Increased Caloric Intake on a Fat‐Rich Diet: Role of Ovarian Steroids and Galanin in the Medial Preoptic and Paraventricular Nuclei and Anterior Pituitary of Female Rats

Previous studies in male rats have demonstrated that the orexigenic peptide galanin (GAL), in neurones of the anterior parvocellular region of the paraventricular nucleus (aPVN) projecting to the median eminence (ME), is stimulated by consumption of a high‐fat diet and may have a role in the hyperphagia induced by fat. In addition to confirming this relationship in female rats and distinguishing the aPVN‐ME from other hypothalamic areas, the present study identified two additional extra‐hypothalamic sites where GAL is stimulated by dietary fat in females but not males. These sites were the medial preoptic nucleus (MPN), located immediately rostral to the aPVN, and the anterior pituitary (AP).
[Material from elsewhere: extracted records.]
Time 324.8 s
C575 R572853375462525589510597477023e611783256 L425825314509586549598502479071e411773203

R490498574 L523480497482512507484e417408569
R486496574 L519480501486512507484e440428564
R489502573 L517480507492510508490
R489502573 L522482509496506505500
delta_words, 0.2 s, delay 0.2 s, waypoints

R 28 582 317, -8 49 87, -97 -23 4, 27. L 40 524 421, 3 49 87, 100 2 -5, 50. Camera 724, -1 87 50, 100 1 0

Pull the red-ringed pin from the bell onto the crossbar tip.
The involvement of ovarian steroids, oestradiol (E2) and progesterone (PROG), in this phenomenon was suggested by an observed increase in circulating levels of these hormones and GAL in MPN and AP with fat consumption and an attenuation of this effect on GAL in ovariectomised (OVX) rats. Furthermore, in the same four areas affected by dietary fat, levels of GAL mRNA and peptide immunoreactivity were stimulated by E2 and further by PROG replacement in E2‐primed OVX rats and were higher in females compared to males. Because both GAL and PROG stimulate feeding, their increase on a fat‐rich diet may have functional consequences in females, possibly contributing to the increased caloric intake induced by dietary fat. This is supported by the findings that PROG administration in E2‐primed OVX rats reverses the inhibitory effect of E2 on total caloric intake while increasing voluntary fat ingestion, and that female rats with higher GAL exhibit increased preference for fat compared to males. Thus, ovarian steroids may function together with GAL in a neurocircuit, involving the MPN, aPVN, ME and AP, which coordinate feeding behaviour with reproductive function to promote consumption of a fat‐rich diet at times of increased energy demand.